By Fr Michael Knight SVD
Christmas is the time when Jesus enters our lives in a special way. However this can be overshadowed by all the other activities at this time, like partying, shopping sprees and the giving of gifts. Also, I have now discovered that Christmas does not have to be a “once off” event for the year, but rather has an essential all year round character.
About 20 years ago I was asked to leave my beloved mission in Ghana in West Africa and return to Australia for Formation ministry. My mission in Ghana had been Parish work, in a very traditional area, where the people were subsistence farmers. After a time of local language learning I became very committed to my missionary work. For the most part this comprised going around, by motorbike, to the different villages for the purpose of basic catechesis as also for initiating development projects concerning the digging of wells and boreholes and for managing a Primary Health care project. At that time the people did not have a scientific understanding of disease and sickness. In this part of the world getting access to a healthy water supply was also a real challenge especially during the long dry season. Missionary life for me in Ghana was all go..go..go… I did what I believed all good SVD Missionaries did, that was my motivation.

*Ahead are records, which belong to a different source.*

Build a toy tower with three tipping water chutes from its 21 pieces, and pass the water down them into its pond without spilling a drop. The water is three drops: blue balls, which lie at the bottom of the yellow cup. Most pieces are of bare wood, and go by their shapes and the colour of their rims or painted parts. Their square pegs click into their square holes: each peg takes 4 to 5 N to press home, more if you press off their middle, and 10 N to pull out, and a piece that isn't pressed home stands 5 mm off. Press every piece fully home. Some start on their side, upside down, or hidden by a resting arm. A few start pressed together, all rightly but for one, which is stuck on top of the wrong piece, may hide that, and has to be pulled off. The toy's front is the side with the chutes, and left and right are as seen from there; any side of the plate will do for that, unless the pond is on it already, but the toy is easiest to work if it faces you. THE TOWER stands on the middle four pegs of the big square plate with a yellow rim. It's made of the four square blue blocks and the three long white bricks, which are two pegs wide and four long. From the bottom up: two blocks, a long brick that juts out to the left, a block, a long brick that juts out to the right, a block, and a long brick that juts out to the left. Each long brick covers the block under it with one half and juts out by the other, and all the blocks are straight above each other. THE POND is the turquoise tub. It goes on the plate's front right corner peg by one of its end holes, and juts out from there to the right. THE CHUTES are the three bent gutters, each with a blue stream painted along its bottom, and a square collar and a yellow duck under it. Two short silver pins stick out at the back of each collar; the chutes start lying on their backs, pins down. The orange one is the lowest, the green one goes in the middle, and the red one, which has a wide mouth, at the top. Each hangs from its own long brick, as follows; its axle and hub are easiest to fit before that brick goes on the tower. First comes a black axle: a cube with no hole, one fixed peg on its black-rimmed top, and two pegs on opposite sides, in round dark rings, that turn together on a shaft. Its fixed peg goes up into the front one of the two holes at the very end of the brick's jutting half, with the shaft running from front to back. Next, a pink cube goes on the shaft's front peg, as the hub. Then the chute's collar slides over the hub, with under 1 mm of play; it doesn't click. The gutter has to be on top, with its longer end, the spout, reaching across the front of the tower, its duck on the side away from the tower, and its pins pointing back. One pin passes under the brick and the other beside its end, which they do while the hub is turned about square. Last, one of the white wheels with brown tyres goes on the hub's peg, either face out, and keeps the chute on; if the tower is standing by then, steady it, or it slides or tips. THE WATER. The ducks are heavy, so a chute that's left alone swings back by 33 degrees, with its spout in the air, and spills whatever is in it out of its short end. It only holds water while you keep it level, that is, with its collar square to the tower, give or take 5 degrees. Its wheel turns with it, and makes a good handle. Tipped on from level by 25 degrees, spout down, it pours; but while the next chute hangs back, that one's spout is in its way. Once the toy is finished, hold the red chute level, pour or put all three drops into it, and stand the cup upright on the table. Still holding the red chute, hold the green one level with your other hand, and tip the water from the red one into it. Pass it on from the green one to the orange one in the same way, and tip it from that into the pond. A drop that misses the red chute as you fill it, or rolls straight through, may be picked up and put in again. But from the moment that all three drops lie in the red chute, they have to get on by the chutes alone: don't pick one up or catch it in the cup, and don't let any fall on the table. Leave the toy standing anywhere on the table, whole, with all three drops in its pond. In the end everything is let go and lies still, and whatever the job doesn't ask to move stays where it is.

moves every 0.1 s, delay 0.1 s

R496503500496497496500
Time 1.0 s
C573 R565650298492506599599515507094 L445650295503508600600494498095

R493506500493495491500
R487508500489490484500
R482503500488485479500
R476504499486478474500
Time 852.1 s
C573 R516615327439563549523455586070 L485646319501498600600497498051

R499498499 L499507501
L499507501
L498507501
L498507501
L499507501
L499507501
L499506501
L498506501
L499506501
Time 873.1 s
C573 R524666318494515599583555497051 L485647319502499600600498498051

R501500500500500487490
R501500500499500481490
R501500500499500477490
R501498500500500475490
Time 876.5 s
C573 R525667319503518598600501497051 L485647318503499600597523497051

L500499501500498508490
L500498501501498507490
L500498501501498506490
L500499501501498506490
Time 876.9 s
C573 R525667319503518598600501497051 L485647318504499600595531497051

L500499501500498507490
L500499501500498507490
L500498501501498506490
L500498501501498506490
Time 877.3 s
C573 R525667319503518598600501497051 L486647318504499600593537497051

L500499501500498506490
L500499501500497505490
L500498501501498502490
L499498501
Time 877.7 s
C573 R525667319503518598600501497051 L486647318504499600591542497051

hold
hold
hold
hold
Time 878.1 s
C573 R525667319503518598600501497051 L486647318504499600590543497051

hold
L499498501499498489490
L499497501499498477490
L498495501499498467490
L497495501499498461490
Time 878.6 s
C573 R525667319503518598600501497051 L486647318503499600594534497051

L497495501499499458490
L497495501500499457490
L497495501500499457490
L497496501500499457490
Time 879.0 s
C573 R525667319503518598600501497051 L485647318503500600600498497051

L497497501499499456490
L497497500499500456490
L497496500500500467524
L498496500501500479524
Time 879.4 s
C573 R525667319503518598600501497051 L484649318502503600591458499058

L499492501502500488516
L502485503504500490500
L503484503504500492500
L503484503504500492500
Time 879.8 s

When I arrived in Melbourne I enrolled in the Heart of Life programme for Spiritual Direction, as part of my preparation for Formation ministry. As the first activity of the year, our group of six people and our Director went to a local Retreat Centre.
On our first morning of the retreat our Director asked all of us in the group to take our Bibles and go somewhere in the grounds and see what particular Bible passage engages us. So I took my Bible and sat under a tree and decided to open it at random and see what happens. The passage I got was that towards the end of John’s gospel, when the risen Jesus appears to the Apostles at the Sea of Tiberias, and Jesus asks Simon Peter: ‘Simon, do you love me?”
That impacted on me as: “Mike do you love me?” I was shocked and didn’t know how to respond. Here I was a returned bush missionary and I had never faced such a question from Jesus. I thought, “This is too much”. Then I decided that I would close the Bible and look at the gospel of Luke which has a social activist slant. That would be more my style. However when I paged through Luke nothing engaged me at all, it seemed rather dry. I couldn’t believe this so I closed my Bible again.
Then I decided to try opening my Bible at random again and would you believe it, I was looking at the same passage from John’s Gospel: “Mike do you love me?”
So I went back to the group and shared with them what had happened. They were very supportive and my Supervisor told me that this is now the time for me to go deeper into my motivation for being a religious missionary at an emotional and a faith level.
This period in my life was very important for me, something like a watershed time and I also look on it as a “Christmas”, when Jesus was born again in my heart, and indeed in my life, as a religious missionary.
In reflection I could look back at my time as a missionary in Ghana and realise that there had been indications of Jesus trying to break through in this way but because of all my busyness and other pre-occupations I wasn’t able to hear this invitation from Jesus, addressed to a deeper level within myself.
Another learning that has come for me in this regard, is that of allowing myself about 10 to 15 minutes at the end of each day to sit quietly and go back over the different situations of the day and try to discern when Jesus has been present in a special way. This may have happened, for example, in different situations with different people and often in the most ordinary circumstances. I am not talking of dramatic happenings but simply Jesus reaching out to me in the more ordinary events and situations that have unfolded in the course of daily life.
In this sense Christmas is now for me, not a once off annual feast, but rather a year round event with Jesus seeking to be incarnated in my mind and heart and in my daily life.